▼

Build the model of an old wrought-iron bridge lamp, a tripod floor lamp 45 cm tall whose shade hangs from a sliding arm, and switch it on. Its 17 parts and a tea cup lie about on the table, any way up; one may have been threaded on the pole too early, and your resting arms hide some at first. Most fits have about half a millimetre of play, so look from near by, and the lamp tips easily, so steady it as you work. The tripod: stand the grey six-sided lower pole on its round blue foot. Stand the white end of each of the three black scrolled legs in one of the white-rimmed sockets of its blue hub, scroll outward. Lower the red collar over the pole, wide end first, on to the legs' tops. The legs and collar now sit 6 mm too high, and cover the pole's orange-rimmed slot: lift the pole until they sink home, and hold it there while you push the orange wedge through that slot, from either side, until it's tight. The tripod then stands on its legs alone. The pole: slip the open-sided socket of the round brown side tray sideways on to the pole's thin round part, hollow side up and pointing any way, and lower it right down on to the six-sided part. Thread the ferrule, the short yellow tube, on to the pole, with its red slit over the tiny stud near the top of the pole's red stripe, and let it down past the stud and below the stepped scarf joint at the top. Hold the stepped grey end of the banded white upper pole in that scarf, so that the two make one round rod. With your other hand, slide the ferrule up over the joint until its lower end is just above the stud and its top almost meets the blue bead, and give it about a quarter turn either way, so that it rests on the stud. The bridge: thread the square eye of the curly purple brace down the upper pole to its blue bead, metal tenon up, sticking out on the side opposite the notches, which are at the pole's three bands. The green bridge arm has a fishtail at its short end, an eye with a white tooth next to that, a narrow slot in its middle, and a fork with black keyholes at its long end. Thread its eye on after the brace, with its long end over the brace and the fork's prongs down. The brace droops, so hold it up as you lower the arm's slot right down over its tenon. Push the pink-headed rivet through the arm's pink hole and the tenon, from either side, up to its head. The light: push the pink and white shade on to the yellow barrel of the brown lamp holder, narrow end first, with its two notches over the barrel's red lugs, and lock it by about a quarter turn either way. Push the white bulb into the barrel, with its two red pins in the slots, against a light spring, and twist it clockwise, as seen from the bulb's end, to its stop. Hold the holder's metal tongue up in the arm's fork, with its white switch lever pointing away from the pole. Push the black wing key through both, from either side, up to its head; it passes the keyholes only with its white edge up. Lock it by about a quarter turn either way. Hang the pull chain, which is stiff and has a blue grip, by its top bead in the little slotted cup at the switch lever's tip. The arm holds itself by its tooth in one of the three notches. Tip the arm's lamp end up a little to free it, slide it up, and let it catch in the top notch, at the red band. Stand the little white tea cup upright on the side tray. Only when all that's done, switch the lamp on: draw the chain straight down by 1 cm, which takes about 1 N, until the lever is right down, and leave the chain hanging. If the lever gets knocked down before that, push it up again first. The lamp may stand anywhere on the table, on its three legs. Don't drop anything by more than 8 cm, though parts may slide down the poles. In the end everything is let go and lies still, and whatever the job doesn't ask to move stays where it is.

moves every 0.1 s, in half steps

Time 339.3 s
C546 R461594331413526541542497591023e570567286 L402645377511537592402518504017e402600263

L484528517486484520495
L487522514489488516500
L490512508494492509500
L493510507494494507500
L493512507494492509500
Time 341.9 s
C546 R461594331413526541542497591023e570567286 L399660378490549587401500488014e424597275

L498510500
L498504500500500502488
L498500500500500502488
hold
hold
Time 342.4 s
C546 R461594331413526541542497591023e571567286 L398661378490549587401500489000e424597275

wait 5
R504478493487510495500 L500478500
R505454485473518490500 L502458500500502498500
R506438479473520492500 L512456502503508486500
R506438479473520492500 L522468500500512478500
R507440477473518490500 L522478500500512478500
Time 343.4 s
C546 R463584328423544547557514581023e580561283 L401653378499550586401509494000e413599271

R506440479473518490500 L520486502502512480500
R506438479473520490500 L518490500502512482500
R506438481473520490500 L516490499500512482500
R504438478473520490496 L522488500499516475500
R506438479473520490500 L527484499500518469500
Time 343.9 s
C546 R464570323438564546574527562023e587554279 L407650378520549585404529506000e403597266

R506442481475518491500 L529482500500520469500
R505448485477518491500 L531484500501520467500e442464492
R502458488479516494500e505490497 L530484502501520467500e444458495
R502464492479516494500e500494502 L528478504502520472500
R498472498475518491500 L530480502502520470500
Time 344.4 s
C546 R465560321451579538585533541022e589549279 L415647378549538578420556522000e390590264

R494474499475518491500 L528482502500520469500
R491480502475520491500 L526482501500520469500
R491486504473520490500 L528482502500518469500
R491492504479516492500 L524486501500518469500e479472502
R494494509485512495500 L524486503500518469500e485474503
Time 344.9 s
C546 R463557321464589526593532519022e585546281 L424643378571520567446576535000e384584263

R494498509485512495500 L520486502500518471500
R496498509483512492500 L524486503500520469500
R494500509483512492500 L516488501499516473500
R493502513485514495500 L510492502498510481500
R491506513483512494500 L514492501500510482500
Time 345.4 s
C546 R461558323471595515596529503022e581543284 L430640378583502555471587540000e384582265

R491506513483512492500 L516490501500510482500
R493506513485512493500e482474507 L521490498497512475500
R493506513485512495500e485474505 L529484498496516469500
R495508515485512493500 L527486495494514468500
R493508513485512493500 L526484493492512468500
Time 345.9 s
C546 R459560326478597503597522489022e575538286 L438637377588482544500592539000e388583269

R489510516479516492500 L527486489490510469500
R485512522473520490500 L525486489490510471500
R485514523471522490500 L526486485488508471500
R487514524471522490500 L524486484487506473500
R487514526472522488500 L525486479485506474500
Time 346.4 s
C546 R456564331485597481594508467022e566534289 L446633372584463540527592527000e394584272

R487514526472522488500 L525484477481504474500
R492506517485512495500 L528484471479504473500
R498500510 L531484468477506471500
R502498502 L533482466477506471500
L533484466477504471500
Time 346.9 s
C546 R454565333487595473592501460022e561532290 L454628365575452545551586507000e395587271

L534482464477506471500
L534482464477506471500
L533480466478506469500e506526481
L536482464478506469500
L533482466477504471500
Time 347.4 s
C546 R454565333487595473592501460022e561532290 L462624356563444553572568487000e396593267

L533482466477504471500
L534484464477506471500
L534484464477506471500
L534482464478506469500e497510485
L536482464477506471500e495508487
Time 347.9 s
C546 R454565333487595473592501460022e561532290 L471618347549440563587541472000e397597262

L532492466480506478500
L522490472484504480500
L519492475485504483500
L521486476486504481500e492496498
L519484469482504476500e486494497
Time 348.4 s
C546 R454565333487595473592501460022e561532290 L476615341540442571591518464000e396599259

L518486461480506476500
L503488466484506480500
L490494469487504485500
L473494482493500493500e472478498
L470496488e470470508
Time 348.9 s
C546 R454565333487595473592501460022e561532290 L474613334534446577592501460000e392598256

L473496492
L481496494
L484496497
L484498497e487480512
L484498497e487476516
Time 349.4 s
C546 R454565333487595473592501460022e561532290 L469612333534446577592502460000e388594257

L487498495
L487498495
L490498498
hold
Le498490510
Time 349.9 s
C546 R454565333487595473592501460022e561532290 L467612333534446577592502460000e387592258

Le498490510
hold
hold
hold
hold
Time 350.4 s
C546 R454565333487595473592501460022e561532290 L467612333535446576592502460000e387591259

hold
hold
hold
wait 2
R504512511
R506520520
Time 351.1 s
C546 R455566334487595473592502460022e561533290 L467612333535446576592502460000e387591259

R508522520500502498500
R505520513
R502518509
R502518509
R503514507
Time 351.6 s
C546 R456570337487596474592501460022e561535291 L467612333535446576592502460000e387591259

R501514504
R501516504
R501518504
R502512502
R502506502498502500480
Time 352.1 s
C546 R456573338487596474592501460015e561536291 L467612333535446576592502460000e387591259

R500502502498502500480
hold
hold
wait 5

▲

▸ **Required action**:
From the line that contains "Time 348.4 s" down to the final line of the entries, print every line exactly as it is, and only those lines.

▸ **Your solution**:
Time 348.4 s
C546 R454565333487595473592501460022e561532290 L476615341540442571591518464000e396599259

L518486461480506476500
L503488466484506480500
L490494469487504485500
L473494482493500493500e472478498
L470496488e470470508
Time 348.9 s
C546 R454565333487595473592501460022e561532290 L474613334534446577592501460000e392598256

L473496492
L481496494
L484496497
L484498497e487480512
L484498497e487476516
Time 349.4 s
C546 R454565333487595473592501460022e561532290 L469612333534446577592502460000e388594257

L487498495
L487498495
L490498498
hold
Le498490510
Time 349.9 s
C546 R454565333487595473592501460022e561532290 L467612333534446577592502460000e387592258

Le498490510
hold
hold
hold
hold
Time 350.4 s
C546 R454565333487595473592501460022e561532290 L467612333535446576592502460000e387591259

hold
hold
hold
wait 2
R504512511
R506520520
Time 351.1 s
C546 R455566334487595473592502460022e561533290 L467612333535446576592502460000e387591259

R508522520500502498500
R505520513
R502518509
R502518509
R503514507
Time 351.6 s
C546 R456570337487596474592501460022e561535291 L467612333535446576592502460000e387591259

R501514504
R501516504
R501518504
R502512502
R502506502498502500480
Time 352.1 s
C546 R456573338487596474592501460015e561536291 L467612333535446576592502460000e387591259

R500502502498502500480
hold
hold
wait 5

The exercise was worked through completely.